The key distinction of the method of the present invention from the hybrid fracs is in the volumes of viscosified fluids pumped in the slickwater stages. Since proppant placement is not the real objective of the method of the invention, viscous fluid is only a small fraction of the total job volume. Furthermore, proppant concentration in the viscosified fluid is similar to that in slickwater stages.

Unconventional gas reservoirs are characterized by extremely low formation permeabilities (for example less than about 0.1 mD down to about 100 nD in shales), and stimulation treatments often require large treatment volumes (for example over about 15,000 m³ (1 Mgal)) and high pumping rates (as examples, at least about 6.4 m³/min (40 bpm), typically about 10 m³/min (60 bpm), and sometimes up to about 20 m³/min (120 bpm)) to open long fractures and generate complex fracture networks, which can provide unrestricted gas flow towards a wellbore.

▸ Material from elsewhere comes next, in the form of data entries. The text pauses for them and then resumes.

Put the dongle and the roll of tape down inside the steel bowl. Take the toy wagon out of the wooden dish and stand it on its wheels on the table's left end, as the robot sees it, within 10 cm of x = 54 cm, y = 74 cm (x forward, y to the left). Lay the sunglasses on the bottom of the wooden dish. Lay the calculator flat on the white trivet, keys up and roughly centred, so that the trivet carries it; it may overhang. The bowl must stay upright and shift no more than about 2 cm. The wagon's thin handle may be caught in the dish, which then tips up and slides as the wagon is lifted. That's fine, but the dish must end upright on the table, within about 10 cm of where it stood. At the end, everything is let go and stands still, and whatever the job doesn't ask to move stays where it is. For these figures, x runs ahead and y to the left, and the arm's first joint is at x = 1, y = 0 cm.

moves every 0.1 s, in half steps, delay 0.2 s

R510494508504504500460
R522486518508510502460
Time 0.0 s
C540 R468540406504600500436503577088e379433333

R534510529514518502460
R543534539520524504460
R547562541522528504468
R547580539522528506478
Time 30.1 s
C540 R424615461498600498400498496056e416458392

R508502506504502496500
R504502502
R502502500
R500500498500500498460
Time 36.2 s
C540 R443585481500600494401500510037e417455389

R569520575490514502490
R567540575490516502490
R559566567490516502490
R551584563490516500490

The fractures typically are propped with sands of various sizes transported by slickwater fluids, which are usually water with small amounts of polymeric friction reducers, having viscosities up to about 50 mPa·s at a shear rate of 100 s⁻¹. Fluids having higher viscosities, for example above about 15 cP would typically be called water frac fluids. Lightweight proppants, for example having specific gravities of from about 2.2 to about 2.8, and ultra lightweight proppants for example having specific gravities of from about 1.0 to about 2.0 may be used for water fracs. Slickwater fluids contain significantly lower polymer concentrations than linear or cross-linked gels, so they do much less damage to the proppant pack.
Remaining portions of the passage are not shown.